Hemos hablado de mirar a los actores y a sus personajes, pero hoy miramos también a actores  que no lo son y cuyo personaje consiste en hacer de sí mismos. Si la pantalla hace que el actor, cristalizado en imagen, se convierta en un personaje que se funde con el que interpreta, aquí tenemos a una persona que no es actor, que no tiene que someterse a ningún guión y, que sin embargo, se presta a introducirse en un  juego de cotidianidad de ficción que consiste básicamente en interpretarse a sí mismo y dejarse mirar.
Jorge Berrocal estuvo en Gran Hermano  y ha vuelto a repetir 10 años después: «Antes, fui un tonto. Ahora, me he sentido más libre, he estado competitivo. He sido yo y lo he pasado genial». Es decir, hace diez años, interpretó equivocadamente su forma de ser él. En esta ocasión, se ha interpretado mejor. ¿Ha sido más él mismo o ha tenido mayor control sobre el personaje que deseaba mostrar a los demás?
Como al actor, la pantalla convierte a su persona en personaje.

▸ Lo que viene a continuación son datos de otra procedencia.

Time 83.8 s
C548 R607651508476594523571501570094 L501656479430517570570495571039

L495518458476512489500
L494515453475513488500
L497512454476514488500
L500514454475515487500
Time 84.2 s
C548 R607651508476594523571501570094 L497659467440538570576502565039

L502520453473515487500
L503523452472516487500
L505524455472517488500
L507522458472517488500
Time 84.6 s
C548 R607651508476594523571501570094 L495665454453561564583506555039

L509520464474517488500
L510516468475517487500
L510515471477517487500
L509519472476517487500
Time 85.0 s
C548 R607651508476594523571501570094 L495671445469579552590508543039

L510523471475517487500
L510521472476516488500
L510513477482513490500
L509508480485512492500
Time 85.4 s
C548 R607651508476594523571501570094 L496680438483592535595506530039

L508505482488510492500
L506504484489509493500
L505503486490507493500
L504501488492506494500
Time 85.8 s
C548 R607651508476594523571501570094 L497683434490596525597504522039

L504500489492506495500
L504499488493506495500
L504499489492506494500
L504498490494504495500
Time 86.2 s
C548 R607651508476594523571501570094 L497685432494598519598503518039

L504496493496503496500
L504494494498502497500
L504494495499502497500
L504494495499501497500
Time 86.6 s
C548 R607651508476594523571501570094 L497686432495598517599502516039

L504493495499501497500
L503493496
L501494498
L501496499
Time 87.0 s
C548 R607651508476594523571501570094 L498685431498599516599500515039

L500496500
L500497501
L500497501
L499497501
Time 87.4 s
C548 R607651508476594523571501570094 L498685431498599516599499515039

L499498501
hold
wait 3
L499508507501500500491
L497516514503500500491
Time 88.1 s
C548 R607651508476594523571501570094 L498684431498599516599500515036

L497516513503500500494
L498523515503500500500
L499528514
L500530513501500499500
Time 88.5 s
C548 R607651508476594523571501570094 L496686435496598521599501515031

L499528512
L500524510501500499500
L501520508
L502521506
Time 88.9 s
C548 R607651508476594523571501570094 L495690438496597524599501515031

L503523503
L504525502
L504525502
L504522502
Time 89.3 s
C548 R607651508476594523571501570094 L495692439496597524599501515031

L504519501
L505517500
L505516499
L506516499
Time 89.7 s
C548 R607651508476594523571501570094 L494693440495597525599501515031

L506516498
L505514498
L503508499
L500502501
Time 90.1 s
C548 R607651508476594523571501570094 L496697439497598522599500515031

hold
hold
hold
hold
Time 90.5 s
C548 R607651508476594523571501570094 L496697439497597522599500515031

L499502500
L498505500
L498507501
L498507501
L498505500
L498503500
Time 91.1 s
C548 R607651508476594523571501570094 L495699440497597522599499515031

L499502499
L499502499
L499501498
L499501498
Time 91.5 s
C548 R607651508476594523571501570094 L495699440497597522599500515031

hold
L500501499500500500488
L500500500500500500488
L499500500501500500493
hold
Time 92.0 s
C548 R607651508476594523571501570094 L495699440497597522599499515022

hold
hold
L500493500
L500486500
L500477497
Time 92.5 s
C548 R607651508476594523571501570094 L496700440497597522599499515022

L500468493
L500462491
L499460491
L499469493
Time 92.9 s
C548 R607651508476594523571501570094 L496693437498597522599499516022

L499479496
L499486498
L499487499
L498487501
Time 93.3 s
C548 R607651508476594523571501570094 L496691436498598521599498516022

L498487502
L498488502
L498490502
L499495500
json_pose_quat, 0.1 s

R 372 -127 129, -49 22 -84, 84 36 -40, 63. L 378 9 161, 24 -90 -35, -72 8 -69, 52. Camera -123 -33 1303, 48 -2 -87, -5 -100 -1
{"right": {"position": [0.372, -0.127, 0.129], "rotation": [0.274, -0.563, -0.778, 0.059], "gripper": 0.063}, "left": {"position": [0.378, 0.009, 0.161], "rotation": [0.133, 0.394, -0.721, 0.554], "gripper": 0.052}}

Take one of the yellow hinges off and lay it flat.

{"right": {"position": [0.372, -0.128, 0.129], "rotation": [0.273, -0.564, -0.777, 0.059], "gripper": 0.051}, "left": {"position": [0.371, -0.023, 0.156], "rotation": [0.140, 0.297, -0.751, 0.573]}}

Tanto en uno como en otro caso, la parafernalia cinematográfica o televisiva, inventa una realidad guionizada, decorada, travestida,  producto de un casting previo, unas reglas dadas, una iluminación, una situación de las cámaras. En ambos casos no hay azar, es ficción. Pero mientras en el caso del cine sabemos que miente y nos dejamos seducir por la ilusión de la mentira, en el reallity se miente doblemente  porque se nos propone que creamos que estamos ante la ilusión de la verdad.
Es una vuelta de tuerca más en ese juego de espejos en el que vemos la misma imagen infinitamente reflejada. En la mentira de la imagen del actor y su personaje, nuestra mirada crea el mito de la estrella. En la impostura del desconocido interpretándose a sí mismo apenas si crea la ilusión de una fama ahora ya efímera. «Hace diez años, GH era un fenómeno […]. Esta vez, salí un martes por la noche y, un día y medio después, estaba otra vez en mi local de Ponferrada, cerrando y limpiando los baños».  Hace diez años la novedad y el escándalo hacían de los concursantes carne de plató que rodaban de cadena en cadena y acababan profesionalizando su popularidad o terminaban como juguetes rotos. «De repente, cuando ya no sales en televisión, te tienes que reubicar. Te preguntas: ‘¿Quién soy yo? ¿Qué hago? ¿Dónde voy?―reconocía Ania Iglesias  de Gran Hermano I― ¿Vuelves a ser la chica de antes, una modelo ya con 29 años o la famosa de turno? Es un momento terrible». «Cuando se me acabó el contrato con Crónicas Marcianas no sabía qué hacer ―decía Íñigo González también de GH I―. Además te vuelves tan egocéntrico que dejas de lado a tu familia».
Mientras la televisión se vuelve cerradura y agujero en la pared, el espectador se convierte en un mirón y su mirada se enfanga en la obsesión de un fisgoneo que ni siquiera tiene el morbo de mirar lo que hacen los demás sin que estos lo sepan. Porque en los reallities, si algo es verdad, es que sabemos que ellos saben que los miran; que entre nuestra mirada y su ‘espontaneidad’, hay decenas de cámaras tras el cristal. El cristal de nuestra televisión y el cristal de las paredes de esas falsas viviendas en las que se desarrollan inexistentes vidas cotidianas.